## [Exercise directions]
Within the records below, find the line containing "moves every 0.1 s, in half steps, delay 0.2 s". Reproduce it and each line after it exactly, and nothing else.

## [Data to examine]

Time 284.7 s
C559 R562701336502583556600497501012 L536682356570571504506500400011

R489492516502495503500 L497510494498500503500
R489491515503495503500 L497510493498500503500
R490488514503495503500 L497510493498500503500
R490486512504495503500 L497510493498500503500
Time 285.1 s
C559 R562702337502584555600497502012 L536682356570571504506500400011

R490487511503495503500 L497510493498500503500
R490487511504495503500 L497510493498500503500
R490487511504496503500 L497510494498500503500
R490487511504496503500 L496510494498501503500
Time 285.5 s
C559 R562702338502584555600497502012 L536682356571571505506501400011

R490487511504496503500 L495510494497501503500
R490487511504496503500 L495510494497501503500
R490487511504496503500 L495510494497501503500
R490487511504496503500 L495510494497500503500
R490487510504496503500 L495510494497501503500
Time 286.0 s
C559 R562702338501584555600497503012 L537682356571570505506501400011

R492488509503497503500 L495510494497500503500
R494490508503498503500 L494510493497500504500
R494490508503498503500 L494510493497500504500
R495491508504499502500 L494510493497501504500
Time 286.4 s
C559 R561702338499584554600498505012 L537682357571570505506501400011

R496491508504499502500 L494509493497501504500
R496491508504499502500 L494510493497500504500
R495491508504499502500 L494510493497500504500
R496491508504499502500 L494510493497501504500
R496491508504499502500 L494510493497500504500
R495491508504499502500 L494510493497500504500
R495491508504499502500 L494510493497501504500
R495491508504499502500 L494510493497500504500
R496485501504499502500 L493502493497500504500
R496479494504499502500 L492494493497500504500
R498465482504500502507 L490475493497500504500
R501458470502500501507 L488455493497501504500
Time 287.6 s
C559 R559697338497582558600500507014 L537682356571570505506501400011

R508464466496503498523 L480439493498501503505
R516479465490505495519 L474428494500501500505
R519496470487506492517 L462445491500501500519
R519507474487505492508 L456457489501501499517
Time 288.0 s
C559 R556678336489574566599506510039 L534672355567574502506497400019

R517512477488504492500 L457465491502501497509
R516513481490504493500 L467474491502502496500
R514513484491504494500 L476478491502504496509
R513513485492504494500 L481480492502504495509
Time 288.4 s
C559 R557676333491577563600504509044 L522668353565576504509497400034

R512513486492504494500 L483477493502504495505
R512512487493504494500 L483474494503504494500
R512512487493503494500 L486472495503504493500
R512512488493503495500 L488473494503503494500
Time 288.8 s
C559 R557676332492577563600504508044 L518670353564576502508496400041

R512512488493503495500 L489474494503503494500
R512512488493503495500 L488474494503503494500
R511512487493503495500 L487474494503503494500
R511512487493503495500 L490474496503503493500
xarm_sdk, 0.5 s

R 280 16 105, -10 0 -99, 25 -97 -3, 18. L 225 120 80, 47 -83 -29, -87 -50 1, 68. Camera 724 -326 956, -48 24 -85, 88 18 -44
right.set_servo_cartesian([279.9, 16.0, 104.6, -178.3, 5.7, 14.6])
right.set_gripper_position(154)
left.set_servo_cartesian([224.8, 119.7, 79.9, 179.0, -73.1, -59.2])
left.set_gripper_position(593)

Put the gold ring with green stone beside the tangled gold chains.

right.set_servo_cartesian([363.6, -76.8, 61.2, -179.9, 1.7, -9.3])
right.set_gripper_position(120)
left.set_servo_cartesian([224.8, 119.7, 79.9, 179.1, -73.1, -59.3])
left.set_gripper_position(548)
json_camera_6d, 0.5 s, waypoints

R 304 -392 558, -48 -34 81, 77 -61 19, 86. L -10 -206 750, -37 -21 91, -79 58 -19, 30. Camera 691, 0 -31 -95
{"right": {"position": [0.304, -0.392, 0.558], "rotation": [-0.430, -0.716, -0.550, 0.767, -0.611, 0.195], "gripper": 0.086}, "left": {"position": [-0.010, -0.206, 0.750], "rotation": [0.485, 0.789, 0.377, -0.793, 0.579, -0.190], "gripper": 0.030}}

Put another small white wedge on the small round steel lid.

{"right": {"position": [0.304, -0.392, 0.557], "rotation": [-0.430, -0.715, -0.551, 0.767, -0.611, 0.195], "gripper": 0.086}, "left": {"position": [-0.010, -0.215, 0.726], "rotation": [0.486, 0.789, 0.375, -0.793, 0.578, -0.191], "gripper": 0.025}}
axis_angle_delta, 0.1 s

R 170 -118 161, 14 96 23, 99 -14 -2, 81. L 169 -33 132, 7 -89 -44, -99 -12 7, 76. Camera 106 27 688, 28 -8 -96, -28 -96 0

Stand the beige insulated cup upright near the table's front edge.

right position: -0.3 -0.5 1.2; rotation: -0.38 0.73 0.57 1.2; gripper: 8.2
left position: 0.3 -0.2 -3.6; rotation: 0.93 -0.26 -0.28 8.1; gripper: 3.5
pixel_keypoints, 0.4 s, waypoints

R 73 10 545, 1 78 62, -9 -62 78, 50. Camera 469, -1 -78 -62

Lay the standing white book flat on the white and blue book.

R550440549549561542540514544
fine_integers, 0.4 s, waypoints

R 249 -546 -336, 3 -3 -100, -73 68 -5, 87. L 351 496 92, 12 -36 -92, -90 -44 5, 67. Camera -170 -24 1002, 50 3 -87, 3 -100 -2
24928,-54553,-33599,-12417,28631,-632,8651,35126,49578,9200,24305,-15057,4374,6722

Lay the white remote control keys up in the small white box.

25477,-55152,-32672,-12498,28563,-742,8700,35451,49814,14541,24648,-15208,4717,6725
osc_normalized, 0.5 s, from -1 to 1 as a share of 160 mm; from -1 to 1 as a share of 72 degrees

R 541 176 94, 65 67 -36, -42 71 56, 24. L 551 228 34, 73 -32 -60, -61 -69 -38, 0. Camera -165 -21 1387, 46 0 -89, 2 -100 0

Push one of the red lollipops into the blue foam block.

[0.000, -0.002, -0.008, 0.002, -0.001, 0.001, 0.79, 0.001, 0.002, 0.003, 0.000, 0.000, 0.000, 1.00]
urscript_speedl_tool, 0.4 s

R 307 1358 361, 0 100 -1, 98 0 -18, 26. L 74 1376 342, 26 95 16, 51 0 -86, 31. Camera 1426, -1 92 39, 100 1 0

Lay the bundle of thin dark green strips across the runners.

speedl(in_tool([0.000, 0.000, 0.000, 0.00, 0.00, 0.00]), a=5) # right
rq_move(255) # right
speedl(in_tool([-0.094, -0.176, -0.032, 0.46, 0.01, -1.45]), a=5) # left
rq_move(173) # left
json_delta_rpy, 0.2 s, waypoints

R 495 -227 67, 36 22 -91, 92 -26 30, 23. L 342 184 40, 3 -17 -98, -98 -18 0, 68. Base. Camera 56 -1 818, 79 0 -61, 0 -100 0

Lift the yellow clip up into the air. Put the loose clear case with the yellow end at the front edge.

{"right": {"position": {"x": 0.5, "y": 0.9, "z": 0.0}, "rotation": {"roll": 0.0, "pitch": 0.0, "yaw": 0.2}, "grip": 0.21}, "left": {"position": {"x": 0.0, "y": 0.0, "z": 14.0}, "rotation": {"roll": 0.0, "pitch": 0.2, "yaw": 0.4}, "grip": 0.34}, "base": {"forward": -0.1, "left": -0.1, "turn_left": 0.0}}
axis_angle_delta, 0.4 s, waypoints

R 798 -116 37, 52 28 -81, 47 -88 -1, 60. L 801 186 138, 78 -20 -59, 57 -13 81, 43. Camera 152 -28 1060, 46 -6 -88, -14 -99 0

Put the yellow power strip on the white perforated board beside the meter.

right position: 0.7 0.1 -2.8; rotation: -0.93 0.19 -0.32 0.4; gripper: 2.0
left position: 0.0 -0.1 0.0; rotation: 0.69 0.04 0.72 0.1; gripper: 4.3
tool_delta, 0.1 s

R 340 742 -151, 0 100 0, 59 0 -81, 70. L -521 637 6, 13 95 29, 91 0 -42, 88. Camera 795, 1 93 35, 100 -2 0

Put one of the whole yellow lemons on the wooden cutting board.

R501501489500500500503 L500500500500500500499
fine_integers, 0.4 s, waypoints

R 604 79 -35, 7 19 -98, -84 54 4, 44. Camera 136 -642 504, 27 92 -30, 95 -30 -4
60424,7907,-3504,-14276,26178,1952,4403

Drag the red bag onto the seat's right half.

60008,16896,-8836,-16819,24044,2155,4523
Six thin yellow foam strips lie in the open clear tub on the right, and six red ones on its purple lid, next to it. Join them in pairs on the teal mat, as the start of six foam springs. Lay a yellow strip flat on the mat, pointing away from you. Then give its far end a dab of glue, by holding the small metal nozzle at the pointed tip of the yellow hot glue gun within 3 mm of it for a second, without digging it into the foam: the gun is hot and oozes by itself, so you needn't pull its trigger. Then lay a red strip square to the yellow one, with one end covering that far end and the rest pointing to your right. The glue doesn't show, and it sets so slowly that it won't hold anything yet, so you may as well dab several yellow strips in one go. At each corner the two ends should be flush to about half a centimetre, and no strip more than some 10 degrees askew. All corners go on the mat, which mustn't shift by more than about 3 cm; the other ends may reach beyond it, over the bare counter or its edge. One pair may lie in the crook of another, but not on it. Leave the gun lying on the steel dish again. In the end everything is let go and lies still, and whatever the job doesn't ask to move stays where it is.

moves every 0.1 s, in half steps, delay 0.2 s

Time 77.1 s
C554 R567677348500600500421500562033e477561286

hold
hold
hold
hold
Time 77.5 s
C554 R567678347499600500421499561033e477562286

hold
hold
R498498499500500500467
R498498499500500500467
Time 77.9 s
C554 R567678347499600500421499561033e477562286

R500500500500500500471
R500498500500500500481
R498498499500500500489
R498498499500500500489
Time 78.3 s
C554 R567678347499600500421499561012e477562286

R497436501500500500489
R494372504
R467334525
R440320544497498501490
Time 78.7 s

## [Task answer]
moves every 0.1 s, in half steps, delay 0.2 s

Time 77.1 s
C554 R567677348500600500421500562033e477561286

hold
hold
hold
hold
Time 77.5 s
C554 R567678347499600500421499561033e477562286

hold
hold
R498498499500500500467
R498498499500500500467
Time 77.9 s
C554 R567678347499600500421499561033e477562286

R500500500500500500471
R500498500500500500481
R498498499500500500489
R498498499500500500489
Time 78.3 s
C554 R567678347499600500421499561012e477562286

R497436501500500500489
R494372504
R467334525
R440320544497498501490
Time 78.7 s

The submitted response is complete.